It has not been advanced that the interpretation of the term “medicine” falls
into any one of these categories, and I see nothing unreasonable with the
interpretation the Board has given the term or its application in this case.
Indeed, as shown above, Teva initially argued during the preliminary phases of
the proceeding before the Board that Copaxone Vial should not even be used as a
comparator for the purposes of subsection 85(1)(b) and (c). Logic dictates
that if Copaxone Vial is not an appropriate therapeutic class comparator for
the purposes of paragraphs 85(1)(b) and (c), it surely is not the same
“medicine” for the purposes of 85(1)(a).
Interpreting
and Applying Subsection 85(1) of the Act
[36]
Teva
submits that the Board “brazenly” ignored Justice Hughes previous decision and
used CPI as the “trump card” against all other factors in subsection 85(1) of
the Patent Act.
[37]
It
was clear in the first decision that the Board had considered only one of the
factors in section 85(1) – CPI. In sending back the matter for
redetermination, Justice Hughes provided the following direction to the Board:
In
redetermining the matter the Board must consider all factors in section 85(1)

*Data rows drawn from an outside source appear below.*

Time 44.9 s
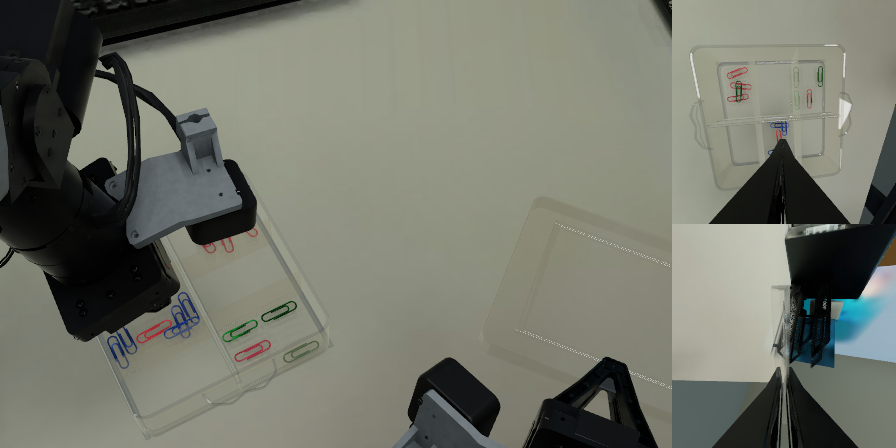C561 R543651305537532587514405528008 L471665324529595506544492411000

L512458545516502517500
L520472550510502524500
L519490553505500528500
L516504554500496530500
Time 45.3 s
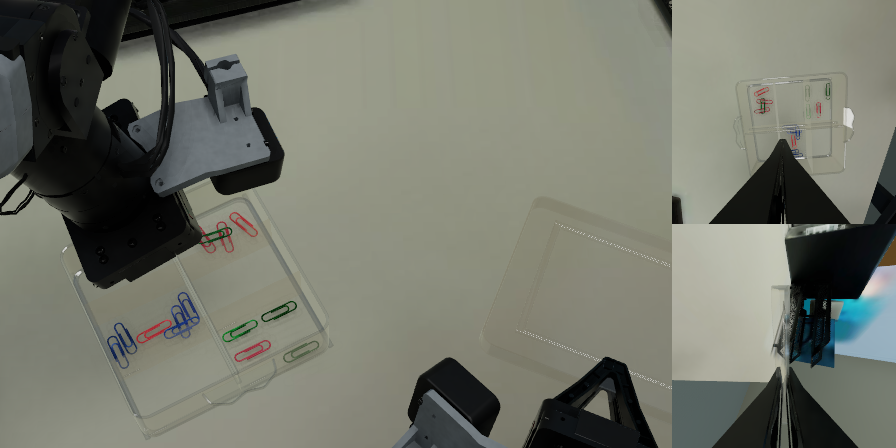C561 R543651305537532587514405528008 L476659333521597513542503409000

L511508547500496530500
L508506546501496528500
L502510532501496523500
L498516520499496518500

and provide intelligible, clear reasons as to the consideration and weight
given to each factor. If the Board is unable to reach a conclusion having
regard to all factors under section 85(1) it must say so and then consider
section 85(2) and provide intelligible, clear reasoning as to its
consideration. The Board should not simply give lip service to these
matters and arrive at the same result. The Board should give a thorough
reconsideration of the matter without considering that it is in any way bound
to arrive at the same result.
[emphasis
added]
[38]
In
the decision presently under review, as shown above, the Board sequentially
laid out the subsection 85(1) factors in its analysis. Therefore, on its face,
it appears as though the Board gave careful consideration to each factor, in
accordance with Justice Hughes’ Judgment. However, in my view, the Board’s
decision must be set aside because it again paid no more than lip service to
the factors favouring the conclusion that the medicine was not
excessively priced, namely paragraphs 85(1)(b) and (c), and again treated
paragraph 85(1)(d), CPI, as a conclusive factor.
[39]
I
will first discuss the Board’s discounting of the former factors, and then turn
to the more fundamental legal error that underlies the Board’s analysis.
[40]
Regarding
paragraph 85(1)(b), the medicine’s price relative to “other medicines in the
same therapeutic class” in Canada, as excerpted above, the Board stated:
74. Teva relies upon the fact that Copaxone
Syringe was the lowest priced medicine in its therapeutic class to argue that
it was not excessively priced. In the Panel’s view, the information that
Copaxone Syringe was the lowest priced medicine is an important consideration
though, in weighing this factor, it is important to state that the relevant
period of time is the eight years from 2002 to 2010. Further, until 2004, the
closest comparator was Copaxone Vial and would have remained as such had it not
been taken off the market. It was the same price as Copaxone Syringe while
both were on the market.
The Board says that Copaxone
Syringe being “the lowest priced medicine in its therapeutic class” was “an
important consideration,” but goes on to lessen that significance in stating
that:
[U]ntil 2004, the closest competitor was Copaxone
Vial and would have remained as such had it not been taken off the market. It
was the same price as Copaxone Syringe while both were on the market.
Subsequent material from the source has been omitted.